On the day that the Supreme Court handed down its decision other staff and trustees of DID were also very active on the media in support of the decision. These included chief executive Sarah Wootton, director of legal strategy and policy Davina Hehir and trustee Jonathan Romain.
In the Netherlands, where voluntary euthanasia is legal, death by deliberate dehydration (by withdrawing or withholding food and fluids) is categorised as an end of life decision with the ‘explicit intention of ending life’. This is because that is what it actually is, and the Dutch are not known for beating about the bush.
It is a method of killing.
Other decisions in this category include euthanasia (achieved with a lethal injection of barbiturate), assisted suicide (as above), deliberate morphine overdose (as used recently in Gosport to kill over 450 people) and continuous deep sedation (whereby a patient is sedated until they eventually die from dehydration).
These practices, apart from euthanasia itself, all represent ‘euthanasia by stealth’. In other words they are methods of deliberately ending a person’s life that fall short of administering a lethal injection.
But they have the same intention. The key issue morally and ethically is the intention to end life.
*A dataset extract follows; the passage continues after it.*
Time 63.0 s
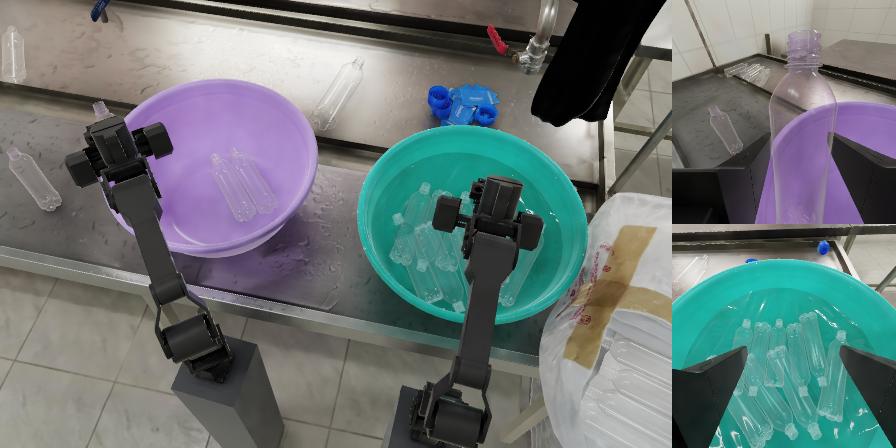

DID’s behaviour around this Supreme Court case is not new but has in fact been part of pro-euthanasia strategy for over 30 years.
Dr. Helga Kuhse, a leading campaigner for euthanasia, said in 1984:
‘If we can get people to accept the removal of all treatment and care – especially the removal of food and fluids – they will see what a painful way this is to die and then, in the patient’s best interest, they will accept the lethal injection.’ (Fifth Biennial Congress of Societies for the Right to Die, held in Nice, Sept. 1984).
So we should not be surprised by last week’s events. Rather, they demonstrate the full extent of DID’s (and CID’s) agenda and the lengths they are prepared to go in order to achieve it. Including dehydrating non-dying disabled people to death – which I suggest could be described neither as dignified nor compassionate.
The great tragedy is that although patients with PVS or MCS lack some or in severe cases all awareness, they still respond to pain.
Therefore, we can expect as this new ruling takes effect, for reports to surface about brain-damaged patients suffering pain and distress from thirst while they are being dehydrated to death.
You can be sure that this will then be used as an argument to bring in lethal injections in order to achieve the desired end more quickly and with the minimum of fuss.
After all, it will be argued, that is what these patients would have really wanted.
Editor’s note. This appeared on Dr. Saunders’ blog and is reposted with permission.